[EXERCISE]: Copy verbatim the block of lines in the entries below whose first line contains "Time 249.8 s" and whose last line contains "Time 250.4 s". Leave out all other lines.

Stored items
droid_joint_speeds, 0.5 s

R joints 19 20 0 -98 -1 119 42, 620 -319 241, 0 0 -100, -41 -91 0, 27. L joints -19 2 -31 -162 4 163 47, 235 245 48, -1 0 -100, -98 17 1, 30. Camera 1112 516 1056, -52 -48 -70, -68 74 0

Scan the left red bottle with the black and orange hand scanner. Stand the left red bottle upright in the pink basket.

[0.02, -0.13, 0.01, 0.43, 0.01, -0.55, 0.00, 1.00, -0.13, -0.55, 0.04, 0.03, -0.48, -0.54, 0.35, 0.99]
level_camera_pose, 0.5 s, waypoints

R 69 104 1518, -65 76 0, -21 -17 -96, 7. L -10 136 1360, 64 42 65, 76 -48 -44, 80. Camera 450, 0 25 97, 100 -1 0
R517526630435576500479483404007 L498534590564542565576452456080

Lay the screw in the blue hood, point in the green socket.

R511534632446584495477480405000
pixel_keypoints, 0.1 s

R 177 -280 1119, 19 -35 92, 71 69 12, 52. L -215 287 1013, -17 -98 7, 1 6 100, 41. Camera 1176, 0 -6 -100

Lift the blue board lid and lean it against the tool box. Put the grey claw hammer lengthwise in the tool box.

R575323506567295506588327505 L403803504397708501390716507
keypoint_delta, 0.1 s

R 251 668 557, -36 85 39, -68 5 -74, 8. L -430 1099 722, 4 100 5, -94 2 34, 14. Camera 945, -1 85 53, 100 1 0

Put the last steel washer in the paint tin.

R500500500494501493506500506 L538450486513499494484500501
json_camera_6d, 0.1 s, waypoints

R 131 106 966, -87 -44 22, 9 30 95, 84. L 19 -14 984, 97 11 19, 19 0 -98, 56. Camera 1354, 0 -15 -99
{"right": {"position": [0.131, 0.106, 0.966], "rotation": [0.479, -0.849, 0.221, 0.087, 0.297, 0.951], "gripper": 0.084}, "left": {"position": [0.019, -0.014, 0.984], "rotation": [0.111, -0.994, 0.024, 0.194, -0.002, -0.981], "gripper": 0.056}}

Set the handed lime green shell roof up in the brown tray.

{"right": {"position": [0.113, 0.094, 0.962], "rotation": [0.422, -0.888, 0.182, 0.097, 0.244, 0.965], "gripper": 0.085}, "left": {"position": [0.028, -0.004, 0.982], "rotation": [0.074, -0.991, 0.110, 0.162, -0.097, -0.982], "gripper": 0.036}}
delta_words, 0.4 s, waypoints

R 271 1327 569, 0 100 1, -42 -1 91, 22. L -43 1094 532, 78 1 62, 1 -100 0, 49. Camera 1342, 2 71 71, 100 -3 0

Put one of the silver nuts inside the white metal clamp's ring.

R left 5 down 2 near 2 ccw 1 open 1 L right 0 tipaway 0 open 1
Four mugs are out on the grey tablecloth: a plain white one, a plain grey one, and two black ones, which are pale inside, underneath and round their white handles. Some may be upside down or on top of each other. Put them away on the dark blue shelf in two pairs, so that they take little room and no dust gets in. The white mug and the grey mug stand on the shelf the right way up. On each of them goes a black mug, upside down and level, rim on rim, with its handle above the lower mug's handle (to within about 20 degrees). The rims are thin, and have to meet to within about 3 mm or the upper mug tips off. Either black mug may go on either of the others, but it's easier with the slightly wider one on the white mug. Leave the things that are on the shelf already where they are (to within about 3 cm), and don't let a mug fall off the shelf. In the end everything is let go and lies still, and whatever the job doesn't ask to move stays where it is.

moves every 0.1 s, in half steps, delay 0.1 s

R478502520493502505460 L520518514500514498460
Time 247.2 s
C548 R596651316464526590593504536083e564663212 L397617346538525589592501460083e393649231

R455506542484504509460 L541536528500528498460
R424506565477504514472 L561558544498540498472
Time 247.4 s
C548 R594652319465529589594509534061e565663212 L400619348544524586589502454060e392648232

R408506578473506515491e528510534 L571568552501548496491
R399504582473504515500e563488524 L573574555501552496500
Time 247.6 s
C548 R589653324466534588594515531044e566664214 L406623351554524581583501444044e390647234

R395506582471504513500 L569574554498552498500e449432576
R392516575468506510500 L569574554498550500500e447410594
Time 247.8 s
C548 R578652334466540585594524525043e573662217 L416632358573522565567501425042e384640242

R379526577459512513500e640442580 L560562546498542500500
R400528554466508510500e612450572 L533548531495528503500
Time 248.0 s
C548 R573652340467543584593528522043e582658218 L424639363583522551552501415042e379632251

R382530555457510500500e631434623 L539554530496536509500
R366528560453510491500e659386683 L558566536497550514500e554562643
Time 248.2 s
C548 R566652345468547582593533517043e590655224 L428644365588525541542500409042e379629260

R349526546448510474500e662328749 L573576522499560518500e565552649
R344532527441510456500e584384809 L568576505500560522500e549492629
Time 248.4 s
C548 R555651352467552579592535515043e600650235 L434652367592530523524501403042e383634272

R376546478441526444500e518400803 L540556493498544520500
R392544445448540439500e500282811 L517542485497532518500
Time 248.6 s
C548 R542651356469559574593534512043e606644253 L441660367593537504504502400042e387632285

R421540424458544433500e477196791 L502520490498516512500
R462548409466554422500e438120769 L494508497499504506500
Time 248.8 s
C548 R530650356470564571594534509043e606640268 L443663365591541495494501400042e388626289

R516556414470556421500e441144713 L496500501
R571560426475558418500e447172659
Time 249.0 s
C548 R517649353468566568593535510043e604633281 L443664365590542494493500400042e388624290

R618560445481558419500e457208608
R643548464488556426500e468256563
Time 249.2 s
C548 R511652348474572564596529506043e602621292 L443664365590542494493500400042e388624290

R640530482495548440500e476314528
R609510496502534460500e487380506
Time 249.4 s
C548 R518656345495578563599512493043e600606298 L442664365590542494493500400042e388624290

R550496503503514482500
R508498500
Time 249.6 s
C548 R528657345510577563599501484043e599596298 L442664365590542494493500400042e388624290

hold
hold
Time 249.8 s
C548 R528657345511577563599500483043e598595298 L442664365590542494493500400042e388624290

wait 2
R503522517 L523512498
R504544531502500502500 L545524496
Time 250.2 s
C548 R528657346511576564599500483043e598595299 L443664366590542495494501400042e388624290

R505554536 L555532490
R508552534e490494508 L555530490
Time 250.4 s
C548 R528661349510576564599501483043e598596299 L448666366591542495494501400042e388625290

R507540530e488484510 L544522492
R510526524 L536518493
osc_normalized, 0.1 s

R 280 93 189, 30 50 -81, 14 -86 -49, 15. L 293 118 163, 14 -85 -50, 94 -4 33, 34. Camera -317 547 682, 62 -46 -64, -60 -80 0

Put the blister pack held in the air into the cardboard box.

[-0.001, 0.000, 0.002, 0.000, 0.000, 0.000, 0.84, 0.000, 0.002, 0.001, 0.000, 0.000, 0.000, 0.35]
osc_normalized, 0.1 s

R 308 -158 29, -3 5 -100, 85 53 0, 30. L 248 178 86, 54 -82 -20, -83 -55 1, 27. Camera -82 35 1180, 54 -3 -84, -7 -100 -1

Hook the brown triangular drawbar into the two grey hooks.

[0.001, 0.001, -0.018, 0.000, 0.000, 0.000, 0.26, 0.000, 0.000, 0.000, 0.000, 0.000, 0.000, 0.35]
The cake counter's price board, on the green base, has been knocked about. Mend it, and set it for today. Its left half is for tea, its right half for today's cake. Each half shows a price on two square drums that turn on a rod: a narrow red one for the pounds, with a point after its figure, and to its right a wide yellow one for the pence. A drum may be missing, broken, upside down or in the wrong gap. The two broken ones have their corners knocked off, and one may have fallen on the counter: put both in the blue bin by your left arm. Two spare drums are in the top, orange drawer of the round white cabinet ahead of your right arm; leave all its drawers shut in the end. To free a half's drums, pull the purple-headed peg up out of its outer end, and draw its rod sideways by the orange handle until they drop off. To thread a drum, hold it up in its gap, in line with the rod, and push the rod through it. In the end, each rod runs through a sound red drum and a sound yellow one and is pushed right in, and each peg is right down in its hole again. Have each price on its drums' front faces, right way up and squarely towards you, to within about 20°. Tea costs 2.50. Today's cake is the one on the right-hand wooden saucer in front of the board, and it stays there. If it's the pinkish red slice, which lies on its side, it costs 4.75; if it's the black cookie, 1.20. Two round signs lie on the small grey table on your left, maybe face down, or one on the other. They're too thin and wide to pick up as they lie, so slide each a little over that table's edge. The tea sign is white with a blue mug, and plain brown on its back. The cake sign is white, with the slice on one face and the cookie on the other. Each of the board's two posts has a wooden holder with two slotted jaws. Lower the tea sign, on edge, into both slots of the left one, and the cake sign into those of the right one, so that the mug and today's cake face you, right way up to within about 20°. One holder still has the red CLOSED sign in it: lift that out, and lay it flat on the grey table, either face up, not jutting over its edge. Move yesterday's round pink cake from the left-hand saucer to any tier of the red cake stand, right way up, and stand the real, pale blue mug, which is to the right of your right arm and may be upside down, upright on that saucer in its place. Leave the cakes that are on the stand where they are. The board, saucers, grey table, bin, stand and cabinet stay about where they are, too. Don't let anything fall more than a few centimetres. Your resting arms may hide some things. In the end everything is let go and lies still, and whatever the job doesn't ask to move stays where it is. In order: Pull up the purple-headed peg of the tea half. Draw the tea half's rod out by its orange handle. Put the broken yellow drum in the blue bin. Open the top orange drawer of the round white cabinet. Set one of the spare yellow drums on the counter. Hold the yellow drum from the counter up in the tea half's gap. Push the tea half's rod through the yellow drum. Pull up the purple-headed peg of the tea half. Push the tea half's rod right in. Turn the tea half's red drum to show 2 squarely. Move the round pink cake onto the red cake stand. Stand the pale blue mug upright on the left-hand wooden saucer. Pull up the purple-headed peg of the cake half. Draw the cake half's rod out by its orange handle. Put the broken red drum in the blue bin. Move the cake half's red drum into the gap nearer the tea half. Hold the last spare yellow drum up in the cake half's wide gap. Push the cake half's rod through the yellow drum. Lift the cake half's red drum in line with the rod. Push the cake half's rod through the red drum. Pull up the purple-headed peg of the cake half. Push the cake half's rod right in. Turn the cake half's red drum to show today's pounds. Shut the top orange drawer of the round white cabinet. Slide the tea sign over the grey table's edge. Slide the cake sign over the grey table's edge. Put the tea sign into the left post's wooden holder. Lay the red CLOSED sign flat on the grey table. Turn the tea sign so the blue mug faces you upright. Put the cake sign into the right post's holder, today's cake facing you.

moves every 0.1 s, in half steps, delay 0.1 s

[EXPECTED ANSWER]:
Time 249.8 s
C548 R528657345511577563599500483043e598595298 L442664365590542494493500400042e388624290

wait 2
R503522517 L523512498
R504544531502500502500 L545524496
Time 250.2 s
C548 R528657346511576564599500483043e598595299 L443664366590542495494501400042e388624290

R505554536 L555532490
R508552534e490494508 L555530490
Time 250.4 s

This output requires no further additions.